Yes, I think it is extraordinary. The idea of applying the most caring, loving and tender side of human existence (a mother’s care for a child) to wider aspects of life is quite revolutionary.

1 Like

When you see something clearly, without bias or self-interest, you respond to what actually is rather than having your “take” on it. So I don’t see why “seeing”, direct perception, could bring anything but intelligent response, whether it would be to do nothing or something.

As far as I can see, we can only explore this but none of us really know for sure.

Have you never had the experience of seeing something so clearly that your response (be it active or passive) is appropriate, even if you don’t realize it until after the fact? I’m sure we all have because if there were no moments of clarity, we wouldn’t know what clarity is, and how rare it is for the conditioned brain.

How would one “explore” clarity when it is the very thing our conditioning serves to prevent?

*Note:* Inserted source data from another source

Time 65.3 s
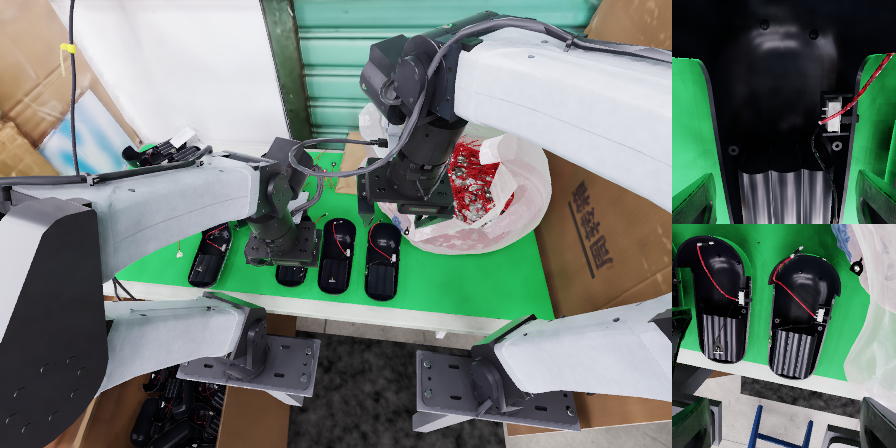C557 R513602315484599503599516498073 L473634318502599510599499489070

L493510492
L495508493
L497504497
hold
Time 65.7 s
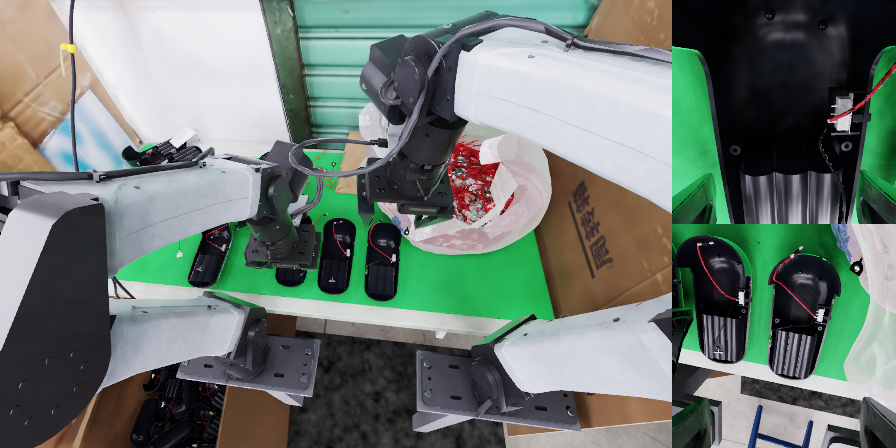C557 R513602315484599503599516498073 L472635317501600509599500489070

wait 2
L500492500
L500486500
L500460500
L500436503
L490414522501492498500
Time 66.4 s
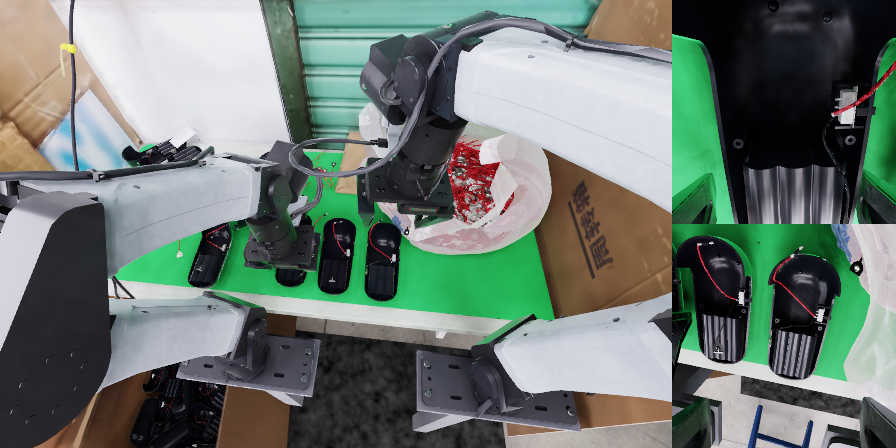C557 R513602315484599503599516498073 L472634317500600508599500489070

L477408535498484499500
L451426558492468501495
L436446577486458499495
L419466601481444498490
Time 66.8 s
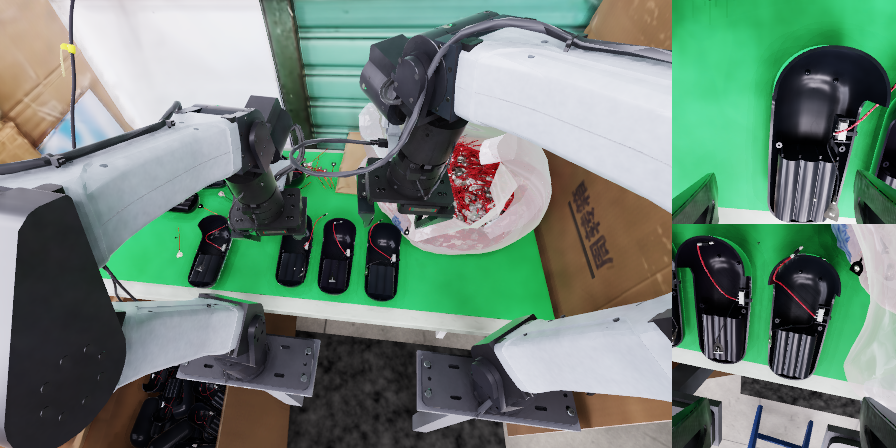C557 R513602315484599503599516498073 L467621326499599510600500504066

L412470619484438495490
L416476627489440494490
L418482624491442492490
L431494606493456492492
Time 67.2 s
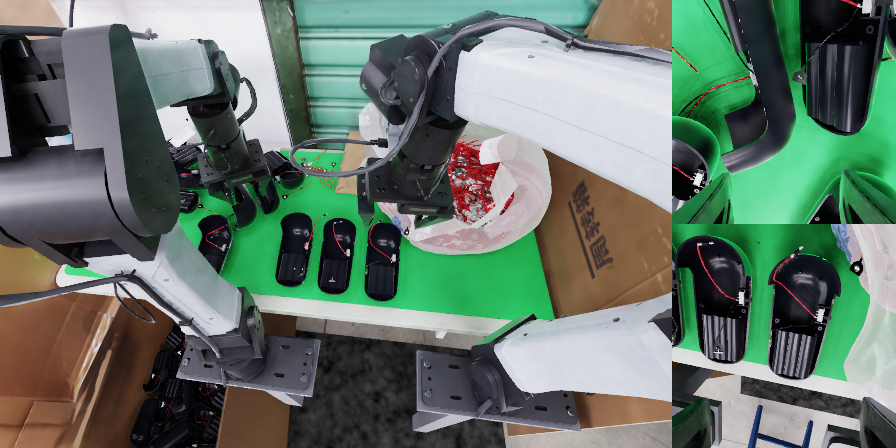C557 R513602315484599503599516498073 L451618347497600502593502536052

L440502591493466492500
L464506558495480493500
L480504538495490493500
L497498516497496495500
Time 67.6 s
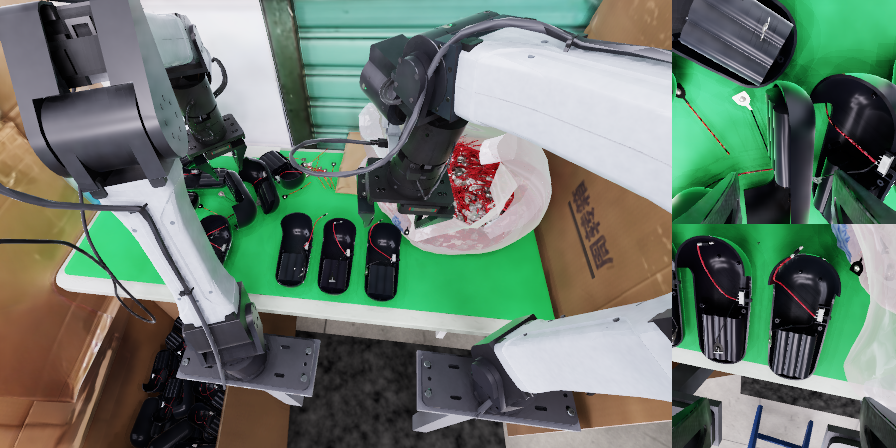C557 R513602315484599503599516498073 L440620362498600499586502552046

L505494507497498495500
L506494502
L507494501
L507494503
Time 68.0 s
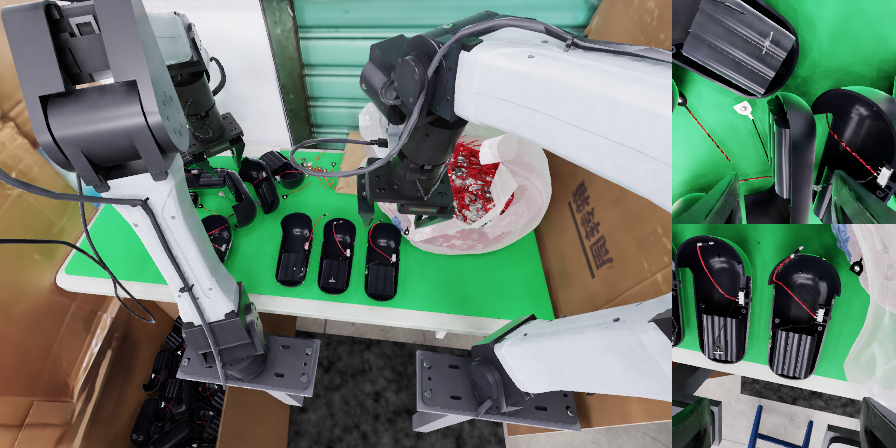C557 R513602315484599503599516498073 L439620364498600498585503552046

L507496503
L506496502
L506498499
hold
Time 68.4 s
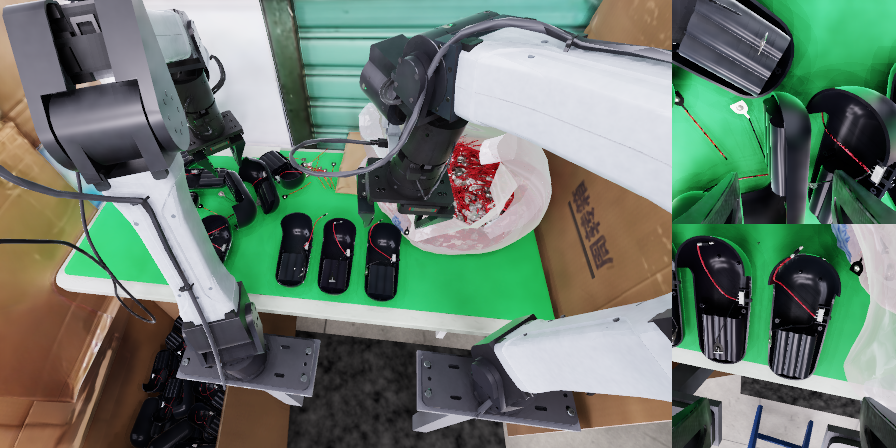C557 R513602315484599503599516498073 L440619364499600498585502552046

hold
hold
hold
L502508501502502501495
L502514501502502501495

‘Clarity’ is in the revealing of the brain’s conditioned state, the ‘conditionings’…how we act, react, think, feel, believe the way we do what we do. The ‘exploration’ is not by the brain but by awareness of what is taking place in the brain without any judgement about what or why that is. With the same caring as in the K example of a mother with her newborn?

2 Likes

Then “exploration” isn’t the word that applies because it denotes something one does intentionally, and “awareness of what is taking place in the brain without any judgement about what or why that is” is just awareness.